The Human Visual System  – the eye and the parts of the brain that process and interpret what we see – naturally focuses on a part of the scene in view rather than the whole scene. This tendency is known as visual attention or saliency, and it is how we “spot” something. Our brains tell is where to focus attention based on prominent or conspicuous visual features such as brightness, colour, edges and motion, as well as priority-related features that distinguish something we are “looking for”.

Understanding human visual saliency, or how and why human sight focuses on in a particular scene  is an important topic in reasearch on computer vision, or visual AI.  Visual AI that can approximate human visual saliency can help advance a broad range of technologies, from detecting particular targets in satellite imagery to safe navigation in driverless vehicles.

Many models have been developed to replicate or predict visual saliency, the most popular being the saliency map.

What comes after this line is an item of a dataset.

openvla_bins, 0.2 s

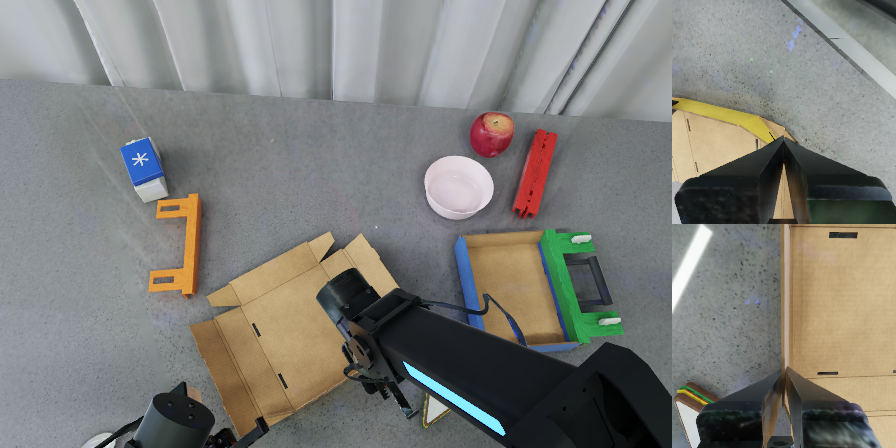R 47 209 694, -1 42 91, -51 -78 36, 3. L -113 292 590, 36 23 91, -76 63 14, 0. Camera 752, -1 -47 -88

Saliency maps describe the probability that each image pixel will attract human attention, based on either conspicuous feaures or priority-related features; these maps display the unique qualities of each pixel in a given image. The probability that each pixel in the image will attract human attention is represented by a heat map or gray-scale image. This is useful because it indicates what is salient and what is not.

The Convolutional Neural Network (CNN) is the most widely used deep learning method for image processing. Specifically, CNN can extract distinguishing visual features (e.g., 2-D spatial features) by applying a hierarchy of convolutional filters using multiple nonlinear transformations. The deep CNN model achieves an even higher classification accuracy (in, for example, scene classification, object  detection, image classification and semantic segmentation) but requires a large volume of training data for superior performance.

Although several deep learning models have been proposed to date,  pixel-based classification of visual attention remains challenging. C-CORE proposes an encoder-decoder Fully Convolutional Network (FCN) model designed for training from scratch, with three inception modules and residual modules to improve performance.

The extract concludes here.